Seven-month-old Brandon Schaible died from bacterial pneumonia, severe dehydration, and strep—while his parents watched and prayed and, in accordance with their religious beliefs, refused to provide the child with medicine. Herbert and Catherine Schaible of Philadelphia now await trial, facing third-degree murder charges for Brandon’s death.

The atrocity is magnified by the fact that Brandon was the second Schaible child to die in this same way—from bacterial pneumonia and religiously motivated lack of medical treatment.

At the time of Brandon’s death, the Schaibles were still on probation for involuntary manslaughter in the preventable death of their two-year-old son Kent in 2009. The terms of their ten-year probation required them to seek medical care for any of their other children who might become sick.

The Schaibles are members of First Century Gospel Church, which teaches parishioners to place absolute faith in “God” in all aspects of life. The church’s online statement of beliefs includes:

Our commitment to God means that we trust God alone for physical healing without the use of medicine, drugs, prescriptions, pills, or human remedies. Jesus said to the woman (Matthew 9:22) "your faith has healed you;" and the apostle reminded those listening (Acts 3:16) "It is Jesus’ name and the faith that comes through him [faith being the condition] that has given this complete healing." [emphasis in original]

Herbert Schaible responded to Brandon’s death by telling Philadelphia homicide detectives:

We believe in divine healing, that Jesus shed blood for our healing and that he died on the cross to break the devil’s power. Medicine is against our religious beliefs.

Catherine Schaible told police that when Brandon’s breathing became labored two days before his death, they called an assistant pastor to anoint and pray over their son. When Brandon stopped breathing, the Schaibles continued to pray for a miraculous revival before contacting the funeral home.
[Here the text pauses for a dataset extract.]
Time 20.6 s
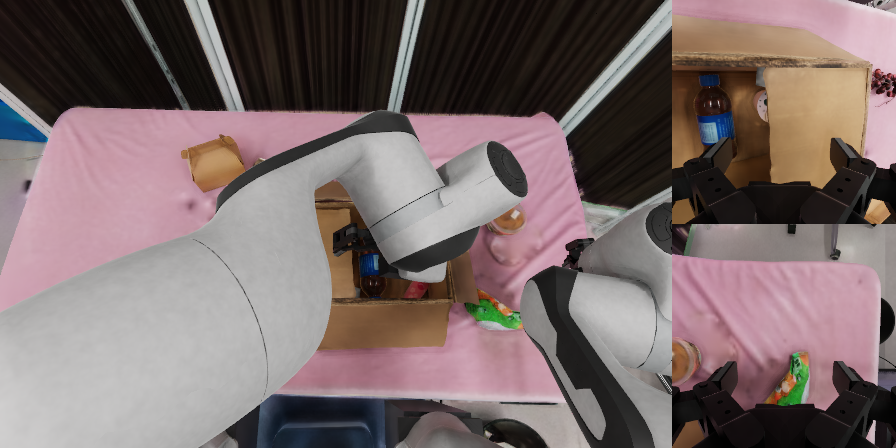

In an interview with the Philadelphia Inquirer, the head pastor of their church blamed the untimely deaths of Brandon and Kent on a “spiritual lack” in the Schaibles’ lives:

They [Herbert and Catherine Schaible] realize they must get back to God, to seek wisdom from him, to find where the spiritual lack is in their heart and life . . . so this won’t happen again.

The pastor got one thing right. The Schaible’s children suffered and died because of a spiritual lack on the part of their parents. But the lethal deficiency was not a lack of faith; it was a lack of reason—man’s only means of knowledge and only proper guide to action.

Nor was the lack innocent. It was chosen. The Schaibles chose to ignore their knowledge that medicine could heal their child. They chose to pretend that prayer could heal him. And they chose to do so twice.

If the Schaibles are found guilty of withholding medicine from and and thus effectively causing the death of a second child, theys deserve to be punished to the full extent of the law.

In any event, everyone who embraces faith or prayer as efficacious should take note of yet another instance of the disastrous consequences of such irrationality.